I'm working on speech in conversational speaking turns and want to extract words that are repeated across turns. The task I'm grappling with is to extract words that inexactly repeated.
Data:
X <- data.frame(
speaker = c("A","B","A","B"),
speech = c("i'm gonna take a look you okay with that",
"sure looks good we can take a look you go first",
"okay last time I looked was different i think that is it yeah",
"yes you're right i think that's it"), stringsAsFactors = F
)
I have a for
loop that successfully extracts exact repetitions:
# initialize vectors:
pattern1 <- c()
extracted1 <- c()
# run `for` loop:
library(stringr)
for(i in 2:nrow(X)){
# define each 'speech` element as a pattern for the next `speech` element:
pattern1[i-1] <- paste0("\\b(", paste0(unlist(str_split(X$speech[i-1], " ")), collapse = "|"), ")\\b")
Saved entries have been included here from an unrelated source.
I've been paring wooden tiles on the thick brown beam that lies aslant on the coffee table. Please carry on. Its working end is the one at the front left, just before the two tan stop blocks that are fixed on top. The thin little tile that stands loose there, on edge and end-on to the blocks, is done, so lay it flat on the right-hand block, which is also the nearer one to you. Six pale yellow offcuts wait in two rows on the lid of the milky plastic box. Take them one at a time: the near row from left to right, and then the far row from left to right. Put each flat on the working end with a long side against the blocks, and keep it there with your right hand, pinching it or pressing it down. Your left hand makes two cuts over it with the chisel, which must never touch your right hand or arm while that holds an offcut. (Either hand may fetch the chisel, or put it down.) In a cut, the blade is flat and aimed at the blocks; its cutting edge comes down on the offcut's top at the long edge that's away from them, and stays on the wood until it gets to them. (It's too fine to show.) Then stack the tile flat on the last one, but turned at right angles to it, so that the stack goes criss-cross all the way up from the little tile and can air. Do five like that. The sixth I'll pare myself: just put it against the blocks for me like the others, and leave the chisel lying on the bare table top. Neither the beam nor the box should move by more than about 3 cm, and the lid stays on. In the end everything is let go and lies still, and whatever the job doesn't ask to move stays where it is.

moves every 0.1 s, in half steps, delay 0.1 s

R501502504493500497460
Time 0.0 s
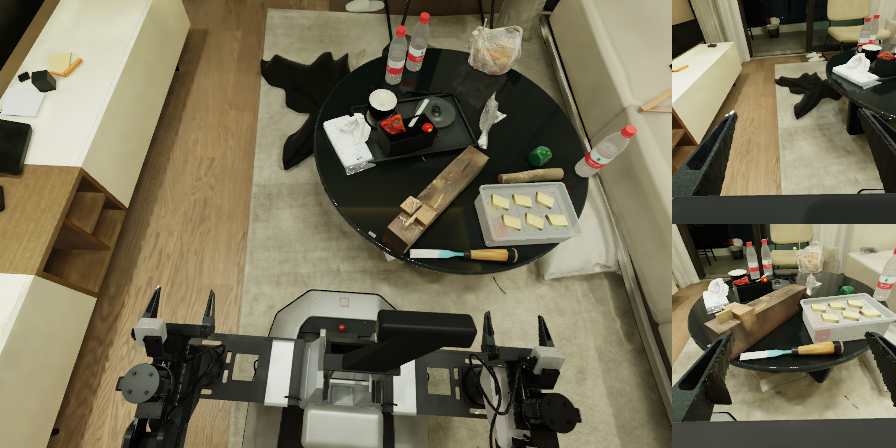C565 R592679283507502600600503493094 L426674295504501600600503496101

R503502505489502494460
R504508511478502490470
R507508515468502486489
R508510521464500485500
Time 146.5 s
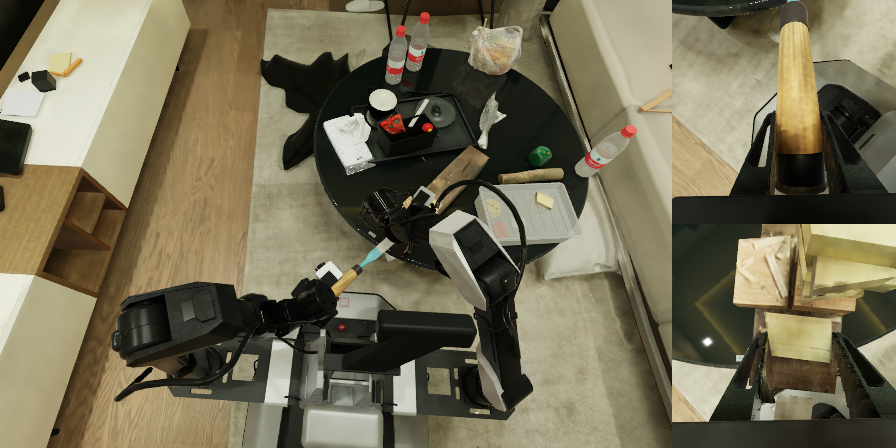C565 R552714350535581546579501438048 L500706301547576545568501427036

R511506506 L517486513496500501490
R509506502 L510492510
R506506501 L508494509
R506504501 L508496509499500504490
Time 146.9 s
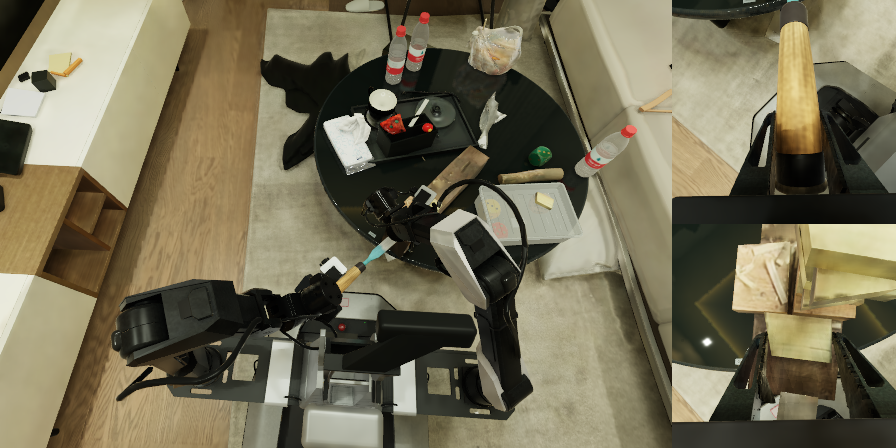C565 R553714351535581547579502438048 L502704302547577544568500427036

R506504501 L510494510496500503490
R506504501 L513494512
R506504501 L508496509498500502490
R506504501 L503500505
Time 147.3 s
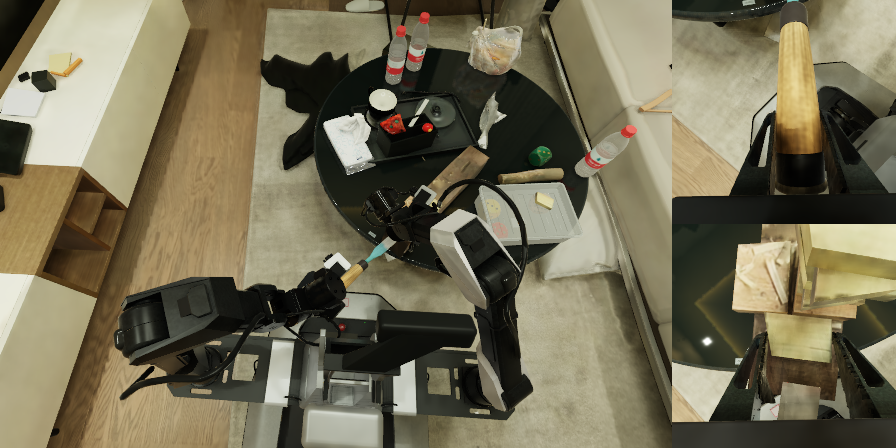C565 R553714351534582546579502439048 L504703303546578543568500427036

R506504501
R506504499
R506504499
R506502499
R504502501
# extract all matched words:
extracted1[i] <- str_extract_all(X$speech[i], pattern1[i-1])
}
# result:
extracted1
[[1]]
NULL
[[2]]
[1] "take" "a" "look" "you"
[[3]]
character(0)
[[4]]
[1] "i" "think" "that" "it"
However, I also want to extract inexact repetitions. For example, looks
in row #2 is an inexact repetition of look
in row #1, looked
in row #3 fuzzily repeats looks
in row #2, and yes
in row #4 is an approximate match of yeah
in row #3.
I've recently come across agrep
, which is used for approximate matching, but I don't know how to use it here or whether it's the right way to go at all. Any help is greatly appreciated.
Note that the actual data comprises thousands of speaking turns with highly unpredictable content so that it's not possible to define a list of all possible variants beforehand.